I've gone to a few doctors who did not believe and actually discouraged their patients from doing the elimination diet. I never went into details around the elimination diet with my current doctor and was faced this week with telling her that I decided to start the diet again. By the way I brought it up to her, I kind of feel like I trapped her since I had already started it.
I kept going back and forth on how I should approach her until I realized what I really wanted to know was how she felt about the ediet so before I said anything else that is exactly what I asked her. She gave a very interesting answer, but she always backs up what she says with her reasons and also keeps an open mind.
She scrunched her face a little and indicated that she is not a fan of the ediet. She thinks we may not find the right triggers and that it might be better to notice a food from each time we eat it. She said it's tough because we can run into other triggers along the way or eat like gluten one day and not the next and it could get tricky when adding back in one class at a time.

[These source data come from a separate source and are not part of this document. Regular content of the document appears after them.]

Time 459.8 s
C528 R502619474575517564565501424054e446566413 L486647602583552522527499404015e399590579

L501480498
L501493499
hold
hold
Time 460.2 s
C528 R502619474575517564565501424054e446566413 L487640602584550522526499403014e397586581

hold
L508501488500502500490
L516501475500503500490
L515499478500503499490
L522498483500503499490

I started off by telling her that I never would have found some of the food triggers I did if I didn't go on my first elimination diet. I told her I found soy almost immediately and I don't believe I would have found it any other way. Soy is in so many different foods. I also said that my basic diet does include gluten and I have some other foods that are not high on the food trigger list, but anything can be a food trigger for anyone and I am aware of what my basic foods are and can adjust them as needed. She nodded in agreement.
I explained that I understand there are other triggers that may hinder the introductions of new foods. Like the first four weeks I started on the diet this time and if that happens after I start adding back in, I may need to reintroduce that new food again, but at least I am aware of some of these other triggers. I definitely understand how tricky the ediet is, how there are so many factors to consider and other obstacles that can interfere with what we are trying to accomplish and I will do what I can to make it as accurate as I can. Migraines are not easy on any front, but we have to do what we can to help them. Not everyone has food triggers, but I believe the elimination diet is the best way to find out if we do have food triggers. I know it is the best way for me.
My doctor told me she hopes this works for me and that she hopes I can turn her opinion around. I'm pretty sure I turned around one of my previous doctor's opinions on the ediet after I brought out my charts and explained everything I had done. This was the first and only time this old doctor was interested in anything I brought with me. This doctor actually sat next to me as I went over everything! I never went back after I gave the doctor this lesson.
I'd like to show you one reason why I believe in the elimination diet as much as I do. Please mind you that I did not have this graph when I visited my doctor this week, but I can promise you that I will make a believer of her during my next visit. This is a graph of the first five weeks from both of my elimination diets - I need to point a few things out after:
The dark brown line is from my first ediet while the gold line is from the ediet I am currently on. The graph would probably show a better difference if I could show it as monthly, but it is too soon for that now. This time, the number of Migraines I started with is lower than where they were the first time. I believe a big reason is because I have been avoiding the food triggers I found from that first diet.
If you look at the first ediet, the number of Migraines started to reduce dramatically after two weeks. You will also notice that they increased significantly during the fifth week. For various reasons, this was the week I had to start adding back new foods. As you can see and to my surprise, I did not have a good reaction to this particular first food.
During my second ediet, I really didn't have much of a drop in the number of Migraines until week five. The first four weeks were surrounded by unavoidable triggers. There were no unavoidable triggers during week five and so far, it's been a fairly good week six. As you can see, it would not have been good to start adding back new foods after four weeks this time. I feel I am ready to start adding back now!
During my visit, my doctor asked me what I was supposed to add back first. I told her anything I wanted. I will be as methodical as I was the first time and more cognizant of other triggers this time as I have learned so much more about Migraines and triggers since I first did the elimination diet.
I really am ready to start adding back now. I am ready for more variety in my diet, but I want to find more true food triggers if I have them.
Do you have food triggers? How did you go about finding your food triggers if you have them? Have you done the elimination diet? How did you go about doing your elimination diet?